また威圧をかけ直さなきゃいけないかと思い目を向ければ、既に威圧にかかったように口を食いしばり、だがその視線はギルドマスターに向けられていた。
「ふん。ようやく尻尾を出しやがったなウィルマ。こいつは元々怪しいと思っていたんだ。だが、なかなか小狡く立ち回りやがってな……」
そう言ったローランドの目には、これまで押し付けられ散っていったであろう冒険者達を思っているのか、静かな怒りが燃えているように見えた。
「私達が薬草採取で街を出た時からついてきていました。採取の場所を決めると、わざわざ追い越して森に入って行きましたからね、確実に私達にモンスターをあてがおうという意図がありました。その気配を察してなんとなく良くない予感がしたので切り上げてみれば、まさか平野に出てまで押し付けてくるとは思いませんでしたよ。」
「ほう? 平野でわざわざ押し付けたとあっちゃあ色んなヤツが見てそうだな。証言に困る事もなさそうだ。よし。後は任せときな。きっちり聞き取りしてこいつらには償わせてやる。」
「有難うございます。では、お任せ致します。」
おう。ところでアメリア。こいつの名前は?」
「太郎さんです。」
「よし太郎。俺はローランド。ギルドマスターだ。ギルドを代表して礼を言おう。」
「あ、いえ。成り行きでしかありませんが、お役に立てたようで何よりです。」
右手が差しだされていたので右手を握りながら答える。
「……」
「……」
右手が握られたまま離してもらえない。
「あの?」
「太郎。お前……薬草採取って言ったか?」
「あ、はい。ギルドカード貰って間が無いのでそれくらいしか。」
「ほう! ようし! お前はなかなかの手練れと見た! 俺と一戦手合せどうだ! 今回の件を加味して昇格試験も兼ねてやるぞ!」
「え?」
ガッシリと握られたまま、にこやかに告げられた。
いや、言葉の理解はできているのだが、なぜ今、そんな事を言われるのか意味が分からない。しかもローランドの顔を見る限り、まるで新入社員を飲み会に誘う上司のような『断るわけないよな』と言わんばかりの表情。
「い、今は遠慮しておきます!」
脊髄反射的に手を振りほどいてしまい、その事に対して心の底から『なん……だと……』と言わんばかりの唖然とした表情になるローランド。
その表情に罪悪感が少し芽生えてしまう。
正直対人戦の場合、どの程度加減したらいいのか分からない今、受けるべきではないように思える。
「き、今日は、この後予定がありますので! 押し付けの件はもうお任せしても良いんですよね?
まだしばらくはミーナさんの宿に滞在してますから、何かあったらそちらへ! し、失礼します! 行きましょうケイティさん!」
「あ、た、太郎さん!」
なんとなくその場に残っていると強制的に戦わされる気がしたので、そそくさと退散しようとすると、それを察したアメリアさんが口を開いた。。
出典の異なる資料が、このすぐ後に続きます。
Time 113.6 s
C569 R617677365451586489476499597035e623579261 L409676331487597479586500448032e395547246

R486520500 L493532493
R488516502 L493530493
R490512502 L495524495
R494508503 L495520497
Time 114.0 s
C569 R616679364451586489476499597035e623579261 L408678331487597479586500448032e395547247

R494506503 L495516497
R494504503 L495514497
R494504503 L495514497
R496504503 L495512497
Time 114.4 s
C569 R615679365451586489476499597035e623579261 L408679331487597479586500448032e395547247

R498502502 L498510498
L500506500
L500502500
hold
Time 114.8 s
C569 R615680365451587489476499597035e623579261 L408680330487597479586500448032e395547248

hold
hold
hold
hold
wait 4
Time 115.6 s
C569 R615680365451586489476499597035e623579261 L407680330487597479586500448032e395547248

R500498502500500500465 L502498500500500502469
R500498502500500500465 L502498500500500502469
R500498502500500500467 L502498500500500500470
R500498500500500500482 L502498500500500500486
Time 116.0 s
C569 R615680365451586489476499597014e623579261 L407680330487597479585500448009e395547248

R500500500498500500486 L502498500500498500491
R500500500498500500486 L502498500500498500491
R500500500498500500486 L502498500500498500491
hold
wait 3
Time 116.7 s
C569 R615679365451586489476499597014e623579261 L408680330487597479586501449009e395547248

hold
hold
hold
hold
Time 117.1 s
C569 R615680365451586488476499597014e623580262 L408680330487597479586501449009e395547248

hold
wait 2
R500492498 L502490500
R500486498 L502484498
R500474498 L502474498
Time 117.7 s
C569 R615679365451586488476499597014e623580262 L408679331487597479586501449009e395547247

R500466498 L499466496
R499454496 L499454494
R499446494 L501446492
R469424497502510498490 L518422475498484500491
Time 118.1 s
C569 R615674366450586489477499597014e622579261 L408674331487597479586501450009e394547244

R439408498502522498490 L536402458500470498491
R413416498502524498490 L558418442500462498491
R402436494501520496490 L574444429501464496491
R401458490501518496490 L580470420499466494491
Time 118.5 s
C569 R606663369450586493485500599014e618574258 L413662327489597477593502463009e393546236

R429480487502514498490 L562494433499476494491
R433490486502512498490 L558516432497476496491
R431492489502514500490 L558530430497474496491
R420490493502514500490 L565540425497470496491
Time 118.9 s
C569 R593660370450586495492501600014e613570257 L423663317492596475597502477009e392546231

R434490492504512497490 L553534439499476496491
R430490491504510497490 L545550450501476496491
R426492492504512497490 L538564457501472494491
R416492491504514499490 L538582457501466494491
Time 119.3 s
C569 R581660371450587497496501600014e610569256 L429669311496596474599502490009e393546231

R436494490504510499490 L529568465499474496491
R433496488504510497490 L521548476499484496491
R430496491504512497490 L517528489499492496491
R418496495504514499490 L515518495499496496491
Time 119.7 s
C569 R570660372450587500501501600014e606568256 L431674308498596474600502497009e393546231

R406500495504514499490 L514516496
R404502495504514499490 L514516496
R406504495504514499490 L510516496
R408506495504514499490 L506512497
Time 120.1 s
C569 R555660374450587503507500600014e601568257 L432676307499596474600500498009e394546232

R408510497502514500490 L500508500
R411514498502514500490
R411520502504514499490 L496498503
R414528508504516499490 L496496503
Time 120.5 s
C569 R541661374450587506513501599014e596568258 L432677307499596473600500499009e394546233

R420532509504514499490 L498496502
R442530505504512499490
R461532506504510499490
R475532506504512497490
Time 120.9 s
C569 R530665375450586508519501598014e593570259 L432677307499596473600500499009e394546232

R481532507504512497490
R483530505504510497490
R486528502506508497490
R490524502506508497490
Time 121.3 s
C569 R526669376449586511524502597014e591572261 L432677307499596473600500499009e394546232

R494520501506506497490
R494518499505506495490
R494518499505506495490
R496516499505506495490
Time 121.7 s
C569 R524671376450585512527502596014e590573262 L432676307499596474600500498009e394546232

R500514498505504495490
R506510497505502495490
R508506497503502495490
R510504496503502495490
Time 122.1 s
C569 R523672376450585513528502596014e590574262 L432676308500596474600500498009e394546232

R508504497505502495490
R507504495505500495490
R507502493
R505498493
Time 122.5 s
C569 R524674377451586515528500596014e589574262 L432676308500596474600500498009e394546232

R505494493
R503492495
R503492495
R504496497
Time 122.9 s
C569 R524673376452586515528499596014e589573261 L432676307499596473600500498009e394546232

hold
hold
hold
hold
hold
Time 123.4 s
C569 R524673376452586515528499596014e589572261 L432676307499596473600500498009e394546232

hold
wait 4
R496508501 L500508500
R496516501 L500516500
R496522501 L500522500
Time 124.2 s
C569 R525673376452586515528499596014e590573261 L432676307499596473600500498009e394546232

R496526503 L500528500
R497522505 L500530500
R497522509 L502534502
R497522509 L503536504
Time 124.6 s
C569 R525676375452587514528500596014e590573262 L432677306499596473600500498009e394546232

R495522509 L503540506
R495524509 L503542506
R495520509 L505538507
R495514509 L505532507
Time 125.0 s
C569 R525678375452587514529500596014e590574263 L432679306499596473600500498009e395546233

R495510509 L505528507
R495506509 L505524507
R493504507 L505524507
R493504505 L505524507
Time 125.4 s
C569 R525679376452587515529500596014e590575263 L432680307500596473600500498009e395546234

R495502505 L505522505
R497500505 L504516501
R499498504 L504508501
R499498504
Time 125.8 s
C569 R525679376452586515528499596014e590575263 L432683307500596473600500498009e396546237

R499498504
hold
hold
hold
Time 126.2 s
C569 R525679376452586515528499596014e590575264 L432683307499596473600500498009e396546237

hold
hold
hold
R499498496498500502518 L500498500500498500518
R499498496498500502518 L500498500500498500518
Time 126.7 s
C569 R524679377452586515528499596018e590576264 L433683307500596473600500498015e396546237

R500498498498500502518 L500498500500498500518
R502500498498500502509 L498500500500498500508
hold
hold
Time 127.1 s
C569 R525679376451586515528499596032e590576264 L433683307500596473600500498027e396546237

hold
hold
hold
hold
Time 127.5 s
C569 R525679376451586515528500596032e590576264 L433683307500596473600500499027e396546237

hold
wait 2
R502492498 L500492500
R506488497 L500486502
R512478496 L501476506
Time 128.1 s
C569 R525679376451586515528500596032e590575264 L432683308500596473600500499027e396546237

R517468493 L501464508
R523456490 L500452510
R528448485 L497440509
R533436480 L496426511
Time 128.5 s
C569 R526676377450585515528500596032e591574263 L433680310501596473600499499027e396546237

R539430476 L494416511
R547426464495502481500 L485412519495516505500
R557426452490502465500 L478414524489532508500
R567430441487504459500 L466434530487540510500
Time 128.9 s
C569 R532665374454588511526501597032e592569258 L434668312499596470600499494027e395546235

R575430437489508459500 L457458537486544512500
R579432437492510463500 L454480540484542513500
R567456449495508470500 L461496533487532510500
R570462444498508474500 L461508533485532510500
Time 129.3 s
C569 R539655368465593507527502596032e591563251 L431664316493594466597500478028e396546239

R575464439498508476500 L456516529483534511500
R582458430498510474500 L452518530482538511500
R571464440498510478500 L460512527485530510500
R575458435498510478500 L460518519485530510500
「あ、太郎さん! 報酬は明日には用意できると思うから、また明日来てね!」
「はい! 宜しくお願いします!」
普段よりも多い人に紛れてしまった姿を見送り、残されたローランドは振り解かれた手をゆっくりと何度か握り直していると、アメリアが怒ったように口を開いた。
「も~。お父さん! 太郎さんは期待の新星なんだから、あんまり変な事しないでよね!」
「期待の新星……な。確かにな。」
そう言って拳を握り、ニヤリと微笑むのだった。
次話以降、適当になる予感がしています。
もう……勢いだけで「グオー、ウワー、ギャー」な感じで書いても……いいよね。
むしろそっちが正解な気がしてきた。